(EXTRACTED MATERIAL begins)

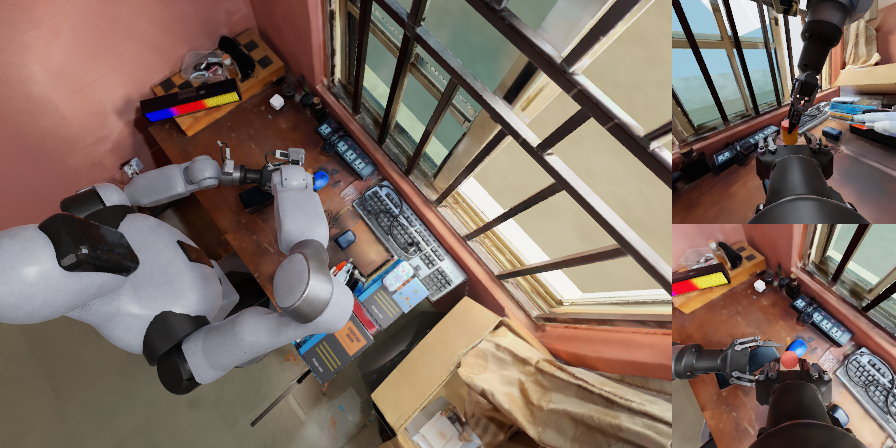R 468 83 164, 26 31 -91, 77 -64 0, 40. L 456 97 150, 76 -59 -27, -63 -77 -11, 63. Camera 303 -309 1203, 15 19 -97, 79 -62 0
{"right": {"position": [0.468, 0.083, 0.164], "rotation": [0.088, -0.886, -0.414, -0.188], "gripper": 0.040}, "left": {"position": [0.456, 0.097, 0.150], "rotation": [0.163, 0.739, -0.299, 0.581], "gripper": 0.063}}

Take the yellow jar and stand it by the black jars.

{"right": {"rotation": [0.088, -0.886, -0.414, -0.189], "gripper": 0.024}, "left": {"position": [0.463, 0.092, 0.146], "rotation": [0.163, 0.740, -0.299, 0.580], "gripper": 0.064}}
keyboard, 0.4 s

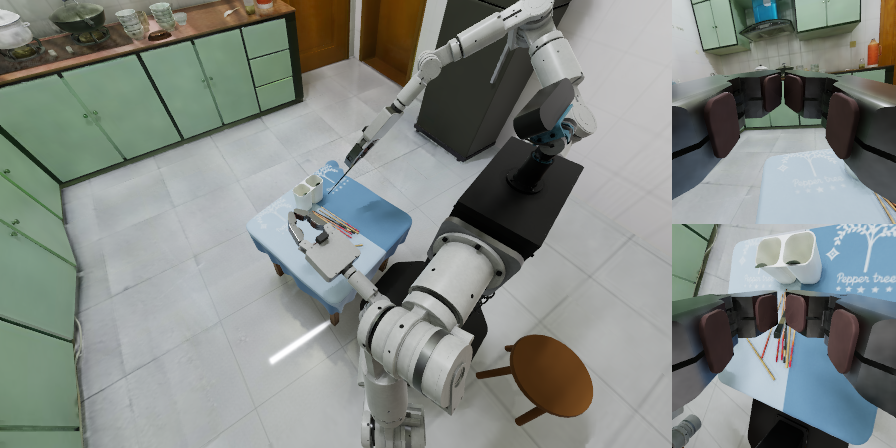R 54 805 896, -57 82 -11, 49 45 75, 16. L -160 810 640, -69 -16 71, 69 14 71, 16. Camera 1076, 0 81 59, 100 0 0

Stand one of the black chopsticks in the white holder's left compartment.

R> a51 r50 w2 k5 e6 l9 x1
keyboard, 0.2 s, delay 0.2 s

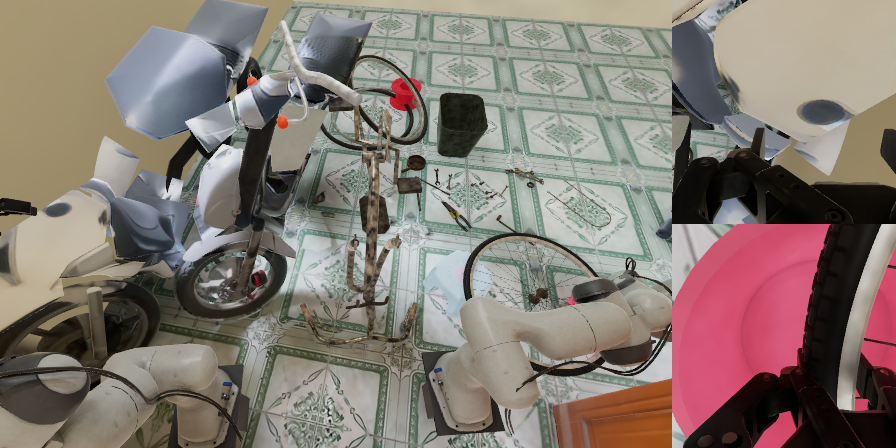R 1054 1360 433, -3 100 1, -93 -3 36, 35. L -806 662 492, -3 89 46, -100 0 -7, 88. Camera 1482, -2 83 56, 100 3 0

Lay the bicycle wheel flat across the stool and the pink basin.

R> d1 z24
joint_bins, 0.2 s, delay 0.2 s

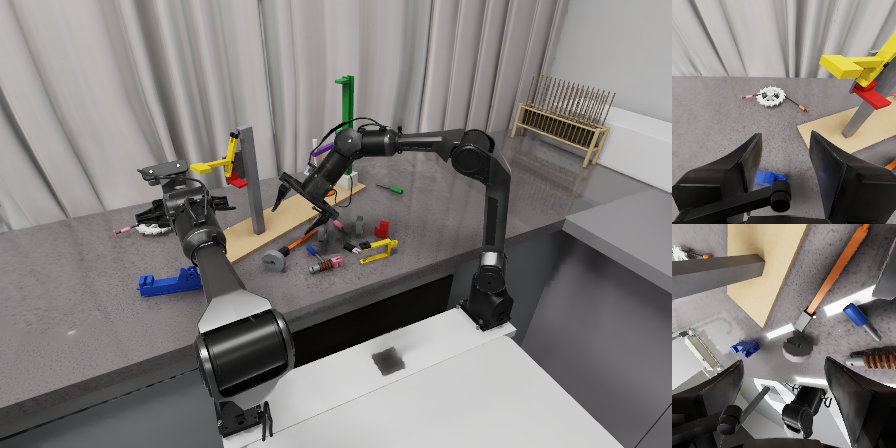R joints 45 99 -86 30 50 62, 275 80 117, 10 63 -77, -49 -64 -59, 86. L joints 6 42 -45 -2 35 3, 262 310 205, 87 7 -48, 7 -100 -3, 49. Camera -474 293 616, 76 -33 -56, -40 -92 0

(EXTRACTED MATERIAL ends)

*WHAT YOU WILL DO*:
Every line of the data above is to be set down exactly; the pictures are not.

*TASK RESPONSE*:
R 468 83 164, 26 31 -91, 77 -64 0, 40. L 456 97 150, 76 -59 -27, -63 -77 -11, 63. Camera 303 -309 1203, 15 19 -97, 79 -62 0
{"right": {"position": [0.468, 0.083, 0.164], "rotation": [0.088, -0.886, -0.414, -0.188], "gripper": 0.040}, "left": {"position": [0.456, 0.097, 0.150], "rotation": [0.163, 0.739, -0.299, 0.581], "gripper": 0.063}}

Take the yellow jar and stand it by the black jars.

{"right": {"rotation": [0.088, -0.886, -0.414, -0.189], "gripper": 0.024}, "left": {"position": [0.463, 0.092, 0.146], "rotation": [0.163, 0.740, -0.299, 0.580], "gripper": 0.064}}
keyboard, 0.4 s

R 54 805 896, -57 82 -11, 49 45 75, 16. L -160 810 640, -69 -16 71, 69 14 71, 16. Camera 1076, 0 81 59, 100 0 0

Stand one of the black chopsticks in the white holder's left compartment.

R> a51 r50 w2 k5 e6 l9 x1
keyboard, 0.2 s, delay 0.2 s

R 1054 1360 433, -3 100 1, -93 -3 36, 35. L -806 662 492, -3 89 46, -100 0 -7, 88. Camera 1482, -2 83 56, 100 3 0

Lay the bicycle wheel flat across the stool and the pink basin.

R> d1 z24
joint_bins, 0.2 s, delay 0.2 s

R joints 45 99 -86 30 50 62, 275 80 117, 10 63 -77, -49 -64 -59, 86. L joints 6 42 -45 -2 35 3, 262 310 205, 87 7 -48, 7 -100 -3, 49. Camera -474 293 616, 76 -33 -56, -40 -92 0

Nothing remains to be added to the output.